Support Questions

Find answers, ask questions, and share your expertise

Zookeeper keeps refusing to connect

avatar
Expert Contributor

We have a cluster with 3 zookeepers running on say servers: s1, s2, and s3. Zookeeper on s3 keeps refusing to connect but not right away after I start it. It will take about 3-4 hours, then it will say the error: Connection failed: [Errno 111] Connection refused to s3.foo.com:2181 in Ambari.

In the zookeeper log, I found this copy pasted below. I have changed the amount of space on the s3 device and there is plenty left. Any ideas?

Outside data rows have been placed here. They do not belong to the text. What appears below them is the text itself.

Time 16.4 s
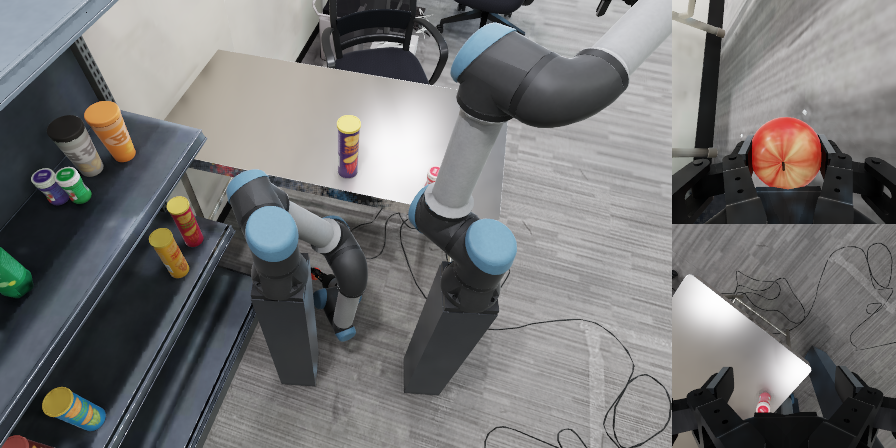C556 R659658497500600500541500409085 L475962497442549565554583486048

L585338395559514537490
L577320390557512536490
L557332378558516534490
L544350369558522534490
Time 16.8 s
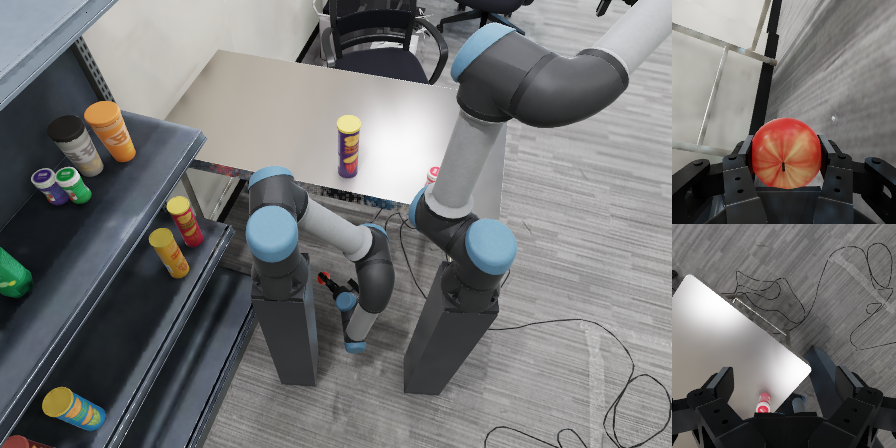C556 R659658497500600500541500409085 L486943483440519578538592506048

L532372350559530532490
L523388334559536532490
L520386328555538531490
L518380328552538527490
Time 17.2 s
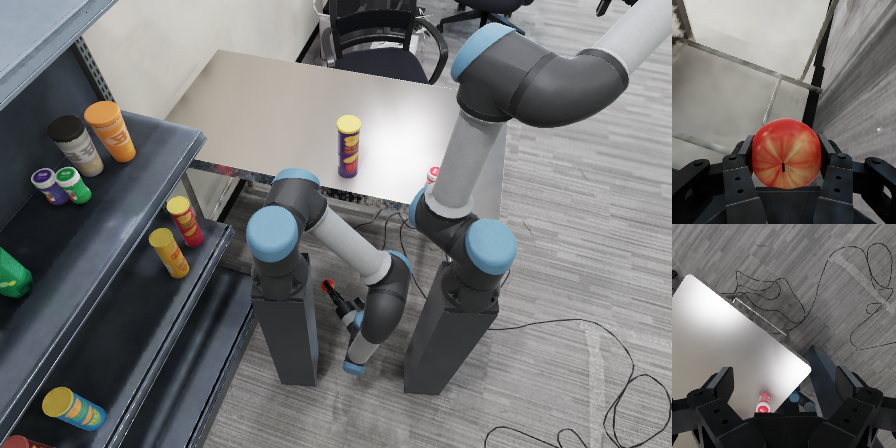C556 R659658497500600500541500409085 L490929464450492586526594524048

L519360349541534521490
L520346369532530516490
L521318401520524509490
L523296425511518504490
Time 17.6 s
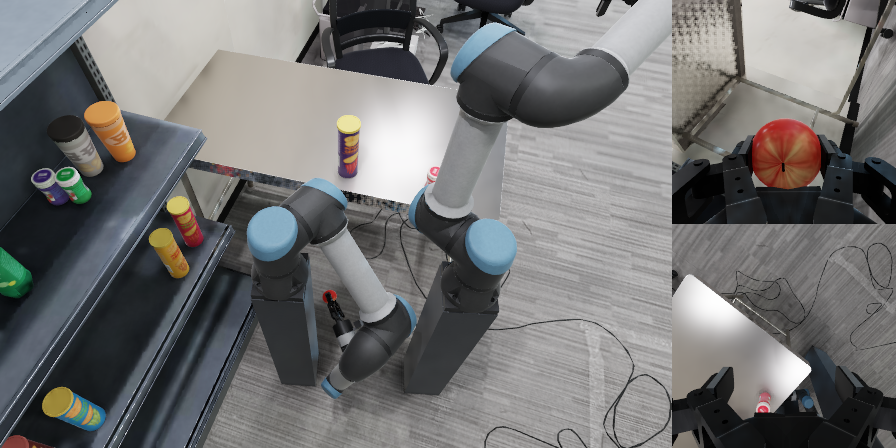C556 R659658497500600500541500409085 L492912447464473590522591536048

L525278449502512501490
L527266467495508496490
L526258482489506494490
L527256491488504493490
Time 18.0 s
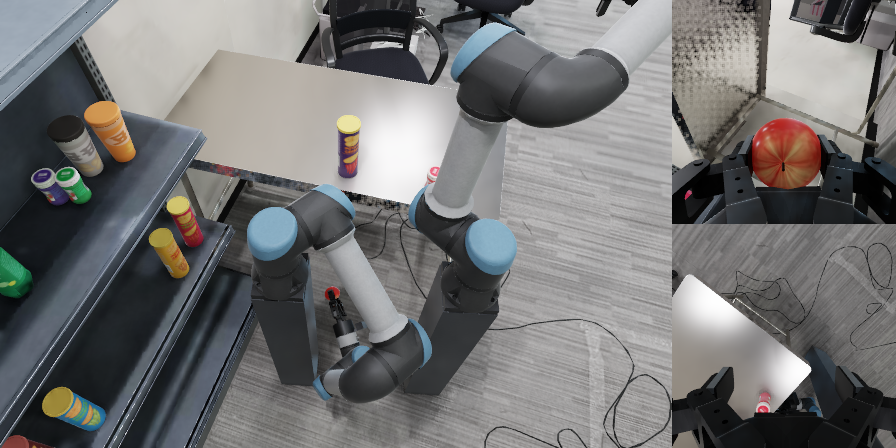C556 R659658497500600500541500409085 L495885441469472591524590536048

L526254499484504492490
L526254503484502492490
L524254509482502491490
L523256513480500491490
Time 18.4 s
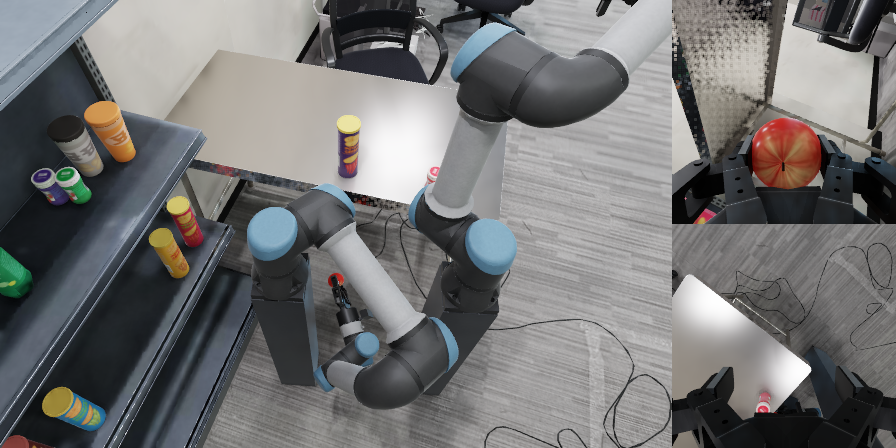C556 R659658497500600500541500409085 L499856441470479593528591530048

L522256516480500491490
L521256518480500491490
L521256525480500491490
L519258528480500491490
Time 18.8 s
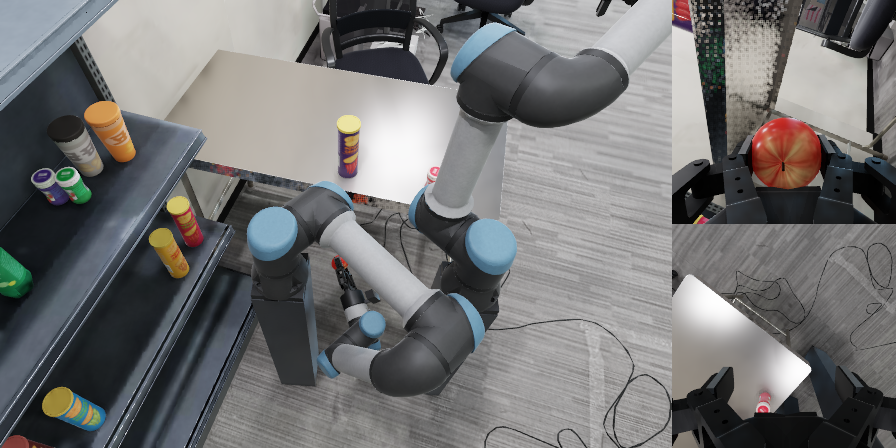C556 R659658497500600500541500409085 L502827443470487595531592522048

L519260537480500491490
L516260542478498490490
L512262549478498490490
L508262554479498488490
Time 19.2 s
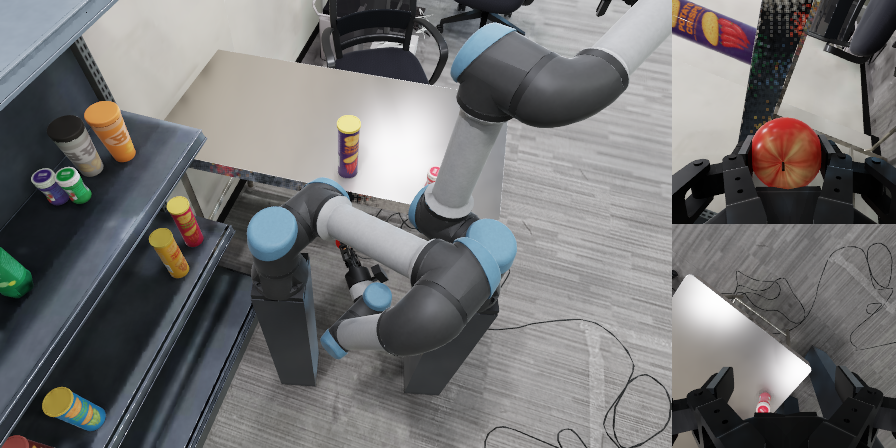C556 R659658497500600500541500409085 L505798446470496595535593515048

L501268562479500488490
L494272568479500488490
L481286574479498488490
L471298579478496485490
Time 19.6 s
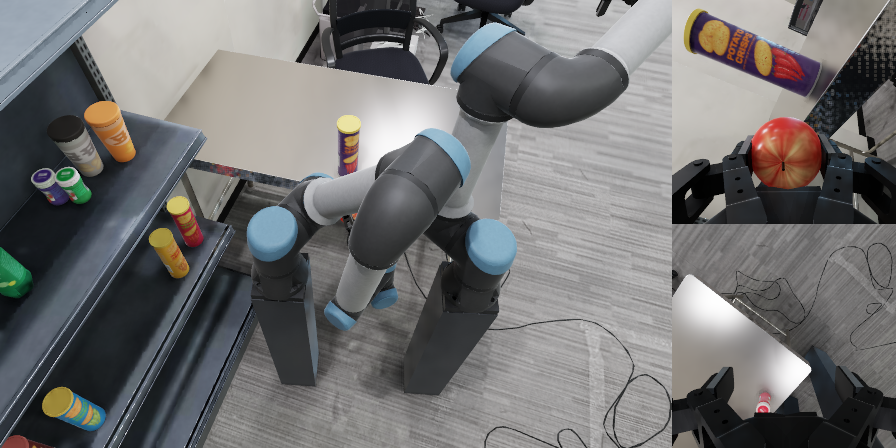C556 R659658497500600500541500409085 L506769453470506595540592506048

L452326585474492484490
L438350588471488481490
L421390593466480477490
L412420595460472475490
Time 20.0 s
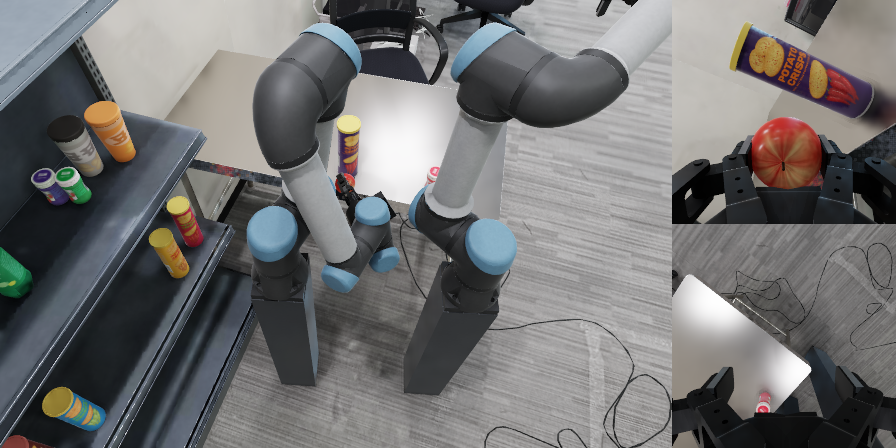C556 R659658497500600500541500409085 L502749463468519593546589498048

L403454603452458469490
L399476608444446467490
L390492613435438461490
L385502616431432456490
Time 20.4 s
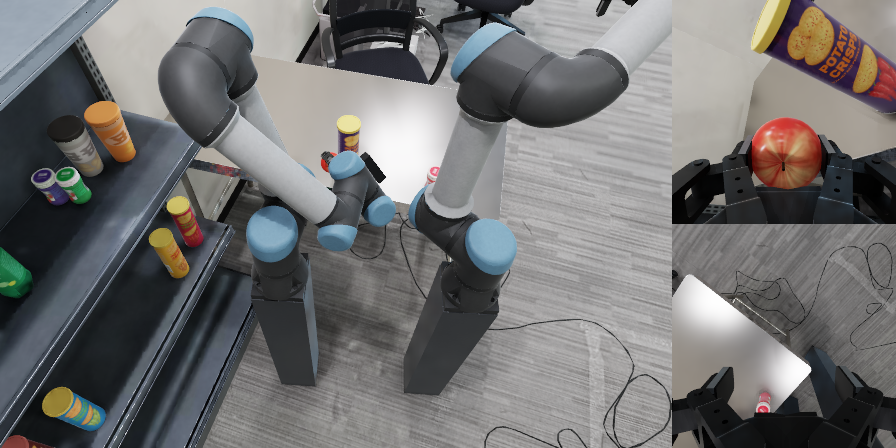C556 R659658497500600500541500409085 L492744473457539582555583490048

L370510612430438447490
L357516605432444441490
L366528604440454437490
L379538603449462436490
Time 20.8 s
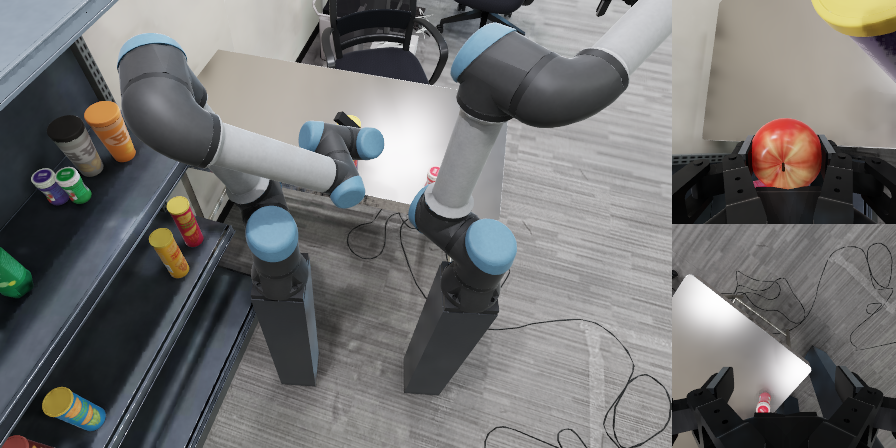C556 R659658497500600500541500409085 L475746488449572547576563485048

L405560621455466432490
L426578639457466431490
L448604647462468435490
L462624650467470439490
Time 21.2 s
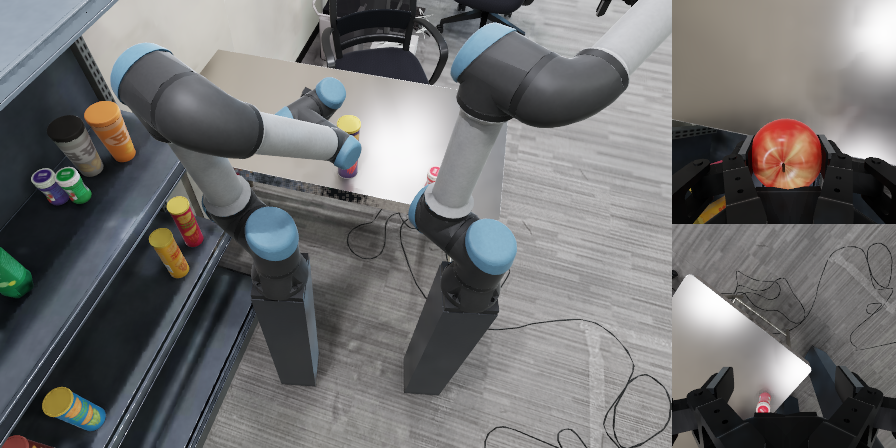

2017-09-18 19:48:16,333 - WARN[SyncThread:3:FileTxnLog@334] - fsync-ing the write ahead log in SyncThread:3 took 1308ms which will adversely effect operation latency. See the ZooKeeper troubleshooting guide

2017-09-18 19:48:18,731 - WARN[SyncThread:3:FileTxnLog@334] - fsync-ing the write ahead log in SyncThread:3 took 1467ms which will adversely effect operation latency. See the ZooKeeper troubleshooting guide

2017-09-18 19:48:20,164 - WARN[SyncThread:3:FileTxnLog@334] - fsync-ing the write ahead log in SyncThread:3 took 1431ms which will adversely effect operation latency. See the ZooKeeper troubleshooting guide

2017-09-18 19:48:21,524 - WARN[SyncThread:3:FileTxnLog@334] - fsync-ing the write ahead log in SyncThread:3 took 1359ms which will adversely effect operation latency. See the ZooKeeper troubleshooting guide

2017-09-18 19:48:23,696 - WARN[SyncThread:3:FileTxnLog@334] - fsync-ing the write ahead log in SyncThread:3 took 2170ms which will adversely effect operation latency. See the ZooKeeper troubleshooting guide

2017-09-18 19:48:25,416 - WARN[SyncThread:3:FileTxnLog@334] - fsync-ing the write ahead log in SyncThread:3 took 1576ms which will adversely effect operation latency. See the ZooKeeper troubleshooting guide

2017-09-18 19:48:28,116 - WARN[SyncThread:3:FileTxnLog@334] - fsync-ing the write ahead log in SyncThread:3 took 2699ms which will adversely effect operation latency. See the ZooKeeper troubleshooting guide

2017-09-18 19:48:30,369 - WARN[SyncThread:3:FileTxnLog@334] - fsync-ing the write ahead log in SyncThread:3 took 2249ms which will adversely effect operation latency. See the ZooKeeper troubleshooting guide

2017-09-18 19:48:31,564 - WARN[SyncThread:3:FileTxnLog@334] - fsync-ing the write ahead log in SyncThread:3 took 1195ms which will adversely effect operation latency. See the ZooKeeper troubleshooting guide

2017-09-18 19:48:33,884 - WARN[SyncThread:3:FileTxnLog@334] - fsync-ing the write ahead log in SyncThread:3 took 1533ms which will adversely effect operation latency. See the ZooKeeper troubleshooting guide

2017-09-18 19:48:39,154 - WARN[SyncThread:3:FileTxnLog@334] - fsync-ing the write ahead log in SyncThread:3 took 1516ms which will adversely effect operation latency. See the ZooKeeper troubleshooting guide

2017-09-18 19:48:41,043 - ERROR [SyncThread:3:SyncRequestProcessor@183] - Severe unrecoverable error, exiting

java.io.IOException: No space left on device

at java.io.FileOutputStream.writeBytes(Native Method)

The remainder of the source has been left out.